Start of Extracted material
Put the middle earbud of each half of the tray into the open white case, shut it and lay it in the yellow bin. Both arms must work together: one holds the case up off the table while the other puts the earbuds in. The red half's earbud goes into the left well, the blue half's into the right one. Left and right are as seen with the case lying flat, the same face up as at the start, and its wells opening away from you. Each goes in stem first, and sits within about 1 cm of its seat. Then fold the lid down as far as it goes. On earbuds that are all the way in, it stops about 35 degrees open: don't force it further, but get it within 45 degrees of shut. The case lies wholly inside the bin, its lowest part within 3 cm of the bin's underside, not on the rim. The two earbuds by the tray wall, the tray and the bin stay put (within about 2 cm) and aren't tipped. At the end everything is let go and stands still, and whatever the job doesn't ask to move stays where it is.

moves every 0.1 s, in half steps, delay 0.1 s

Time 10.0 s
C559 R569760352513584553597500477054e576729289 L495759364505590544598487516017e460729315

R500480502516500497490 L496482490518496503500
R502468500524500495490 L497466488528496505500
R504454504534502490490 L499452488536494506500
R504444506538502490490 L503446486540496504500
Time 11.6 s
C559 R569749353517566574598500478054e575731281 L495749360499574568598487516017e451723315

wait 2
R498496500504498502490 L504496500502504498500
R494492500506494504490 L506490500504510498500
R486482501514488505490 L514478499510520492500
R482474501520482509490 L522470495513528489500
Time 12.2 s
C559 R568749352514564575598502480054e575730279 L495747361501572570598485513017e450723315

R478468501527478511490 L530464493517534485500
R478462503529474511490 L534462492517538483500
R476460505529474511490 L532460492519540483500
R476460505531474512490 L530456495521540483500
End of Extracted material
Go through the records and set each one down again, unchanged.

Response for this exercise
Put the middle earbud of each half of the tray into the open white case, shut it and lay it in the yellow bin. Both arms must work together: one holds the case up off the table while the other puts the earbuds in. The red half's earbud goes into the left well, the blue half's into the right one. Left and right are as seen with the case lying flat, the same face up as at the start, and its wells opening away from you. Each goes in stem first, and sits within about 1 cm of its seat. Then fold the lid down as far as it goes. On earbuds that are all the way in, it stops about 35 degrees open: don't force it further, but get it within 45 degrees of shut. The case lies wholly inside the bin, its lowest part within 3 cm of the bin's underside, not on the rim. The two earbuds by the tray wall, the tray and the bin stay put (within about 2 cm) and aren't tipped. At the end everything is let go and stands still, and whatever the job doesn't ask to move stays where it is.

moves every 0.1 s, in half steps, delay 0.1 s

Time 10.0 s
C559 R569760352513584553597500477054e576729289 L495759364505590544598487516017e460729315

R500480502516500497490 L496482490518496503500
R502468500524500495490 L497466488528496505500
R504454504534502490490 L499452488536494506500
R504444506538502490490 L503446486540496504500
Time 11.6 s
C559 R569749353517566574598500478054e575731281 L495749360499574568598487516017e451723315

wait 2
R498496500504498502490 L504496500502504498500
R494492500506494504490 L506490500504510498500
R486482501514488505490 L514478499510520492500
R482474501520482509490 L522470495513528489500
Time 12.2 s
C559 R568749352514564575598502480054e575730279 L495747361501572570598485513017e450723315

R478468501527478511490 L530464493517534485500
R478462503529474511490 L534462492517538483500
R476460505529474511490 L532460492519540483500
R476460505531474512490 L530456495521540483500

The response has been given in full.